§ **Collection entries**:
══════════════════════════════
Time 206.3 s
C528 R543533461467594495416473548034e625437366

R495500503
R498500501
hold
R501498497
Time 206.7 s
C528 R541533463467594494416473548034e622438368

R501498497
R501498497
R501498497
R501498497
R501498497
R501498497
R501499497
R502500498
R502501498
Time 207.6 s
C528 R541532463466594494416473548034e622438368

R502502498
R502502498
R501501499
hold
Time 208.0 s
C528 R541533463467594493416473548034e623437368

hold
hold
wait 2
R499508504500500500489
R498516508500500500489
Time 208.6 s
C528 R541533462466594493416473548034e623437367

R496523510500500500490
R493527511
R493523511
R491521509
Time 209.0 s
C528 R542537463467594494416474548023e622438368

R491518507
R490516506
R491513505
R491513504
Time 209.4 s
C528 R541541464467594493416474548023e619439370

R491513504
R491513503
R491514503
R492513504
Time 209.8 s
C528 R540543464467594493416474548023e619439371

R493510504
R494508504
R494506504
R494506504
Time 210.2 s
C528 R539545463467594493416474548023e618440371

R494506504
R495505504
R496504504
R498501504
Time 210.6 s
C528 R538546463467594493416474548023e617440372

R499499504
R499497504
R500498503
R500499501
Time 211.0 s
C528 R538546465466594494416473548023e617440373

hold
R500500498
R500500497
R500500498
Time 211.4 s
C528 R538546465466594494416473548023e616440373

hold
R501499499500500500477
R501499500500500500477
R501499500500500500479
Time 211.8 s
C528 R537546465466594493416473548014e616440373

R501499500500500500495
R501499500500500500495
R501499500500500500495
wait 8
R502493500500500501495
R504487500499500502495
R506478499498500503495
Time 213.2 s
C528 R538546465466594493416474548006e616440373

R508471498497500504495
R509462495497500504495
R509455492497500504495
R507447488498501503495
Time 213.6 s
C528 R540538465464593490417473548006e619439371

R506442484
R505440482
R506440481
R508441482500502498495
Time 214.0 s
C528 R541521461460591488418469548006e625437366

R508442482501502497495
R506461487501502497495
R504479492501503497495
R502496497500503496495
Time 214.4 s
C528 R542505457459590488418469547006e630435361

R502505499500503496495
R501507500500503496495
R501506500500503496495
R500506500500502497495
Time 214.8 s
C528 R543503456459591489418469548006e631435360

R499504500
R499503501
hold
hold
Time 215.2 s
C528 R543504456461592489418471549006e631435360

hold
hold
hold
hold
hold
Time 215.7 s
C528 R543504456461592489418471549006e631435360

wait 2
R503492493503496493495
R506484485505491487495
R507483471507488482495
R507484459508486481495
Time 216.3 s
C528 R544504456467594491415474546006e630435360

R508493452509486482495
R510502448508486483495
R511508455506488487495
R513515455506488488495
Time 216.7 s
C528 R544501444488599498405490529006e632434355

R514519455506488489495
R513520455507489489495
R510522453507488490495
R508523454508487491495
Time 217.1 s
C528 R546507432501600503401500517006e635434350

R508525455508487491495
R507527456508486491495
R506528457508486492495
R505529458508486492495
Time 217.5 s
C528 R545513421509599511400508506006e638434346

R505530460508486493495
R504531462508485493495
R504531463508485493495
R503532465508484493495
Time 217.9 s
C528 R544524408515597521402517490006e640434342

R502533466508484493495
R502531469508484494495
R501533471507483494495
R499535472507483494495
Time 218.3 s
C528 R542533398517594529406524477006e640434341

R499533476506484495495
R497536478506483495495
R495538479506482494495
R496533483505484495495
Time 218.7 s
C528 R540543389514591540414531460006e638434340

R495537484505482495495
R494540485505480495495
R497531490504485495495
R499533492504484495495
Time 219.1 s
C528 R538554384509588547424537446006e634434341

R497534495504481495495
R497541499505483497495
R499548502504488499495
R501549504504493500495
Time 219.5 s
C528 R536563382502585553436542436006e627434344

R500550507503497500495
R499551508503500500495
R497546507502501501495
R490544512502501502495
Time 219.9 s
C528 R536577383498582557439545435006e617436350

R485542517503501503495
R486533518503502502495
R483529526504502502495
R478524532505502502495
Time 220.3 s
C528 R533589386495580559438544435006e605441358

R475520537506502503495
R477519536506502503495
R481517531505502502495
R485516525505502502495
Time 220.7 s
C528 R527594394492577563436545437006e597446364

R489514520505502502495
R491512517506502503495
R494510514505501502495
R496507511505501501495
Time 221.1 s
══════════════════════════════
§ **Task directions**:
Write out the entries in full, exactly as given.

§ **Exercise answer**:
Time 206.3 s
C528 R543533461467594495416473548034e625437366

R495500503
R498500501
hold
R501498497
Time 206.7 s
C528 R541533463467594494416473548034e622438368

R501498497
R501498497
R501498497
R501498497
R501498497
R501498497
R501499497
R502500498
R502501498
Time 207.6 s
C528 R541532463466594494416473548034e622438368

R502502498
R502502498
R501501499
hold
Time 208.0 s
C528 R541533463467594493416473548034e623437368

hold
hold
wait 2
R499508504500500500489
R498516508500500500489
Time 208.6 s
C528 R541533462466594493416473548034e623437367

R496523510500500500490
R493527511
R493523511
R491521509
Time 209.0 s
C528 R542537463467594494416474548023e622438368

R491518507
R490516506
R491513505
R491513504
Time 209.4 s
C528 R541541464467594493416474548023e619439370

R491513504
R491513503
R491514503
R492513504
Time 209.8 s
C528 R540543464467594493416474548023e619439371

R493510504
R494508504
R494506504
R494506504
Time 210.2 s
C528 R539545463467594493416474548023e618440371

R494506504
R495505504
R496504504
R498501504
Time 210.6 s
C528 R538546463467594493416474548023e617440372

R499499504
R499497504
R500498503
R500499501
Time 211.0 s
C528 R538546465466594494416473548023e617440373

hold
R500500498
R500500497
R500500498
Time 211.4 s
C528 R538546465466594494416473548023e616440373

hold
R501499499500500500477
R501499500500500500477
R501499500500500500479
Time 211.8 s
C528 R537546465466594493416473548014e616440373

R501499500500500500495
R501499500500500500495
R501499500500500500495
wait 8
R502493500500500501495
R504487500499500502495
R506478499498500503495
Time 213.2 s
C528 R538546465466594493416474548006e616440373

R508471498497500504495
R509462495497500504495
R509455492497500504495
R507447488498501503495
Time 213.6 s
C528 R540538465464593490417473548006e619439371

R506442484
R505440482
R506440481
R508441482500502498495
Time 214.0 s
C528 R541521461460591488418469548006e625437366

R508442482501502497495
R506461487501502497495
R504479492501503497495
R502496497500503496495
Time 214.4 s
C528 R542505457459590488418469547006e630435361

R502505499500503496495
R501507500500503496495
R501506500500503496495
R500506500500502497495
Time 214.8 s
C528 R543503456459591489418469548006e631435360

R499504500
R499503501
hold
hold
Time 215.2 s
C528 R543504456461592489418471549006e631435360

hold
hold
hold
hold
hold
Time 215.7 s
C528 R543504456461592489418471549006e631435360

wait 2
R503492493503496493495
R506484485505491487495
R507483471507488482495
R507484459508486481495
Time 216.3 s
C528 R544504456467594491415474546006e630435360

R508493452509486482495
R510502448508486483495
R511508455506488487495
R513515455506488488495
Time 216.7 s
C528 R544501444488599498405490529006e632434355

R514519455506488489495
R513520455507489489495
R510522453507488490495
R508523454508487491495
Time 217.1 s
C528 R546507432501600503401500517006e635434350

R508525455508487491495
R507527456508486491495
R506528457508486492495
R505529458508486492495
Time 217.5 s
C528 R545513421509599511400508506006e638434346

R505530460508486493495
R504531462508485493495
R504531463508485493495
R503532465508484493495
Time 217.9 s
C528 R544524408515597521402517490006e640434342

R502533466508484493495
R502531469508484494495
R501533471507483494495
R499535472507483494495
Time 218.3 s
C528 R542533398517594529406524477006e640434341

R499533476506484495495
R497536478506483495495
R495538479506482494495
R496533483505484495495
Time 218.7 s
C528 R540543389514591540414531460006e638434340

R495537484505482495495
R494540485505480495495
R497531490504485495495
R499533492504484495495
Time 219.1 s
C528 R538554384509588547424537446006e634434341

R497534495504481495495
R497541499505483497495
R499548502504488499495
R501549504504493500495
Time 219.5 s
C528 R536563382502585553436542436006e627434344

R500550507503497500495
R499551508503500500495
R497546507502501501495
R490544512502501502495
Time 219.9 s
C528 R536577383498582557439545435006e617436350

R485542517503501503495
R486533518503502502495
R483529526504502502495
R478524532505502502495
Time 220.3 s
C528 R533589386495580559438544435006e605441358

R475520537506502503495
R477519536506502503495
R481517531505502502495
R485516525505502502495
Time 220.7 s
C528 R527594394492577563436545437006e597446364

R489514520505502502495
R491512517506502503495
R494510514505501502495
R496507511505501501495
Time 221.1 s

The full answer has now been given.